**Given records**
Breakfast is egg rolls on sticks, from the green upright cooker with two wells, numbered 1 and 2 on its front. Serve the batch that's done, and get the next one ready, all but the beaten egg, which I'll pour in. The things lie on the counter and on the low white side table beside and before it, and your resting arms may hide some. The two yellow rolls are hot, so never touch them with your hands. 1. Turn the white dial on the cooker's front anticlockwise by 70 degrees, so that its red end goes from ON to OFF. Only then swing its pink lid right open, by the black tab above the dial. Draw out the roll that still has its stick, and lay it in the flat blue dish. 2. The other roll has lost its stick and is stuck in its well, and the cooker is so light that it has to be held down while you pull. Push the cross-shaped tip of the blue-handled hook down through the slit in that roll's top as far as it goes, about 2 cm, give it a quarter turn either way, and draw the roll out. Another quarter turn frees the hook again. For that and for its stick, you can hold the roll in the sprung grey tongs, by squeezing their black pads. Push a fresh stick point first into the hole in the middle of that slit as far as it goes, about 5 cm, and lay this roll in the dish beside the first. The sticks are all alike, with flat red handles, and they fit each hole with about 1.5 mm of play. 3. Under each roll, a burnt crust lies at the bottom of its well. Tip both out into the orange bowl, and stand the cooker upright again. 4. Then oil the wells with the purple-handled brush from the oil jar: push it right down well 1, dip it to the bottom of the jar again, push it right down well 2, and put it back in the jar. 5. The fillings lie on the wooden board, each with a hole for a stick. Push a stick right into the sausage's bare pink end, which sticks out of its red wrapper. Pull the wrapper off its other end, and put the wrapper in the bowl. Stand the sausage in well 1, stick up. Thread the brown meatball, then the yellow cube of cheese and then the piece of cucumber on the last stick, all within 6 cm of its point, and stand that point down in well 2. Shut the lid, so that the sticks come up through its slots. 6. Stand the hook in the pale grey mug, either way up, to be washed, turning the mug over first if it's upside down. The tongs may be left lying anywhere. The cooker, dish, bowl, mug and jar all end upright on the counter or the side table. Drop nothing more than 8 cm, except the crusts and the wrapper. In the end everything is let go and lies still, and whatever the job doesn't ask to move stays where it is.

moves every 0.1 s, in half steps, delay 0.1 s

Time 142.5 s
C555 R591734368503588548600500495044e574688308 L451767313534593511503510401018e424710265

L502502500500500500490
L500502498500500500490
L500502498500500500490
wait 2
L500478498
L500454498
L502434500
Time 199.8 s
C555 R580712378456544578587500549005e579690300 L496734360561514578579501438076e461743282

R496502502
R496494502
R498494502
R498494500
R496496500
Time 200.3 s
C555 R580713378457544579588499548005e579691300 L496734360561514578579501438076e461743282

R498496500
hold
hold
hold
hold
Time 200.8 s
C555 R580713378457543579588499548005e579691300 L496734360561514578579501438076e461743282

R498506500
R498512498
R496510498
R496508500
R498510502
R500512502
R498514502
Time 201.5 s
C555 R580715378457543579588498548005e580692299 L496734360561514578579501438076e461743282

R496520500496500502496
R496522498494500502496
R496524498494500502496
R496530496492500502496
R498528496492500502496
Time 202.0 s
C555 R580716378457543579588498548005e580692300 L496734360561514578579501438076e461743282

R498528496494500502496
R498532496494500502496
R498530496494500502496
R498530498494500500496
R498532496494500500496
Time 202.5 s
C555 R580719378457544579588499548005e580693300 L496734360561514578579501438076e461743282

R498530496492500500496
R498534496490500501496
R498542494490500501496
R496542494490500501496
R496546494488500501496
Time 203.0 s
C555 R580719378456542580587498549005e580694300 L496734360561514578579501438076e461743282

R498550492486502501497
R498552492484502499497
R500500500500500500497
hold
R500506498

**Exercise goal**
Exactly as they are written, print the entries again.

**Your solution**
Breakfast is egg rolls on sticks, from the green upright cooker with two wells, numbered 1 and 2 on its front. Serve the batch that's done, and get the next one ready, all but the beaten egg, which I'll pour in. The things lie on the counter and on the low white side table beside and before it, and your resting arms may hide some. The two yellow rolls are hot, so never touch them with your hands. 1. Turn the white dial on the cooker's front anticlockwise by 70 degrees, so that its red end goes from ON to OFF. Only then swing its pink lid right open, by the black tab above the dial. Draw out the roll that still has its stick, and lay it in the flat blue dish. 2. The other roll has lost its stick and is stuck in its well, and the cooker is so light that it has to be held down while you pull. Push the cross-shaped tip of the blue-handled hook down through the slit in that roll's top as far as it goes, about 2 cm, give it a quarter turn either way, and draw the roll out. Another quarter turn frees the hook again. For that and for its stick, you can hold the roll in the sprung grey tongs, by squeezing their black pads. Push a fresh stick point first into the hole in the middle of that slit as far as it goes, about 5 cm, and lay this roll in the dish beside the first. The sticks are all alike, with flat red handles, and they fit each hole with about 1.5 mm of play. 3. Under each roll, a burnt crust lies at the bottom of its well. Tip both out into the orange bowl, and stand the cooker upright again. 4. Then oil the wells with the purple-handled brush from the oil jar: push it right down well 1, dip it to the bottom of the jar again, push it right down well 2, and put it back in the jar. 5. The fillings lie on the wooden board, each with a hole for a stick. Push a stick right into the sausage's bare pink end, which sticks out of its red wrapper. Pull the wrapper off its other end, and put the wrapper in the bowl. Stand the sausage in well 1, stick up. Thread the brown meatball, then the yellow cube of cheese and then the piece of cucumber on the last stick, all within 6 cm of its point, and stand that point down in well 2. Shut the lid, so that the sticks come up through its slots. 6. Stand the hook in the pale grey mug, either way up, to be washed, turning the mug over first if it's upside down. The tongs may be left lying anywhere. The cooker, dish, bowl, mug and jar all end upright on the counter or the side table. Drop nothing more than 8 cm, except the crusts and the wrapper. In the end everything is let go and lies still, and whatever the job doesn't ask to move stays where it is.

moves every 0.1 s, in half steps, delay 0.1 s

Time 142.5 s
C555 R591734368503588548600500495044e574688308 L451767313534593511503510401018e424710265

L502502500500500500490
L500502498500500500490
L500502498500500500490
wait 2
L500478498
L500454498
L502434500
Time 199.8 s
C555 R580712378456544578587500549005e579690300 L496734360561514578579501438076e461743282

R496502502
R496494502
R498494502
R498494500
R496496500
Time 200.3 s
C555 R580713378457544579588499548005e579691300 L496734360561514578579501438076e461743282

R498496500
hold
hold
hold
hold
Time 200.8 s
C555 R580713378457543579588499548005e579691300 L496734360561514578579501438076e461743282

R498506500
R498512498
R496510498
R496508500
R498510502
R500512502
R498514502
Time 201.5 s
C555 R580715378457543579588498548005e580692299 L496734360561514578579501438076e461743282

R496520500496500502496
R496522498494500502496
R496524498494500502496
R496530496492500502496
R498528496492500502496
Time 202.0 s
C555 R580716378457543579588498548005e580692300 L496734360561514578579501438076e461743282

R498528496494500502496
R498532496494500502496
R498530496494500502496
R498530498494500500496
R498532496494500500496
Time 202.5 s
C555 R580719378457544579588499548005e580693300 L496734360561514578579501438076e461743282

R498530496492500500496
R498534496490500501496
R498542494490500501496
R496542494490500501496
R496546494488500501496
Time 203.0 s
C555 R580719378456542580587498549005e580694300 L496734360561514578579501438076e461743282

R498550492486502501497
R498552492484502499497
R500500500500500500497
hold
R500506498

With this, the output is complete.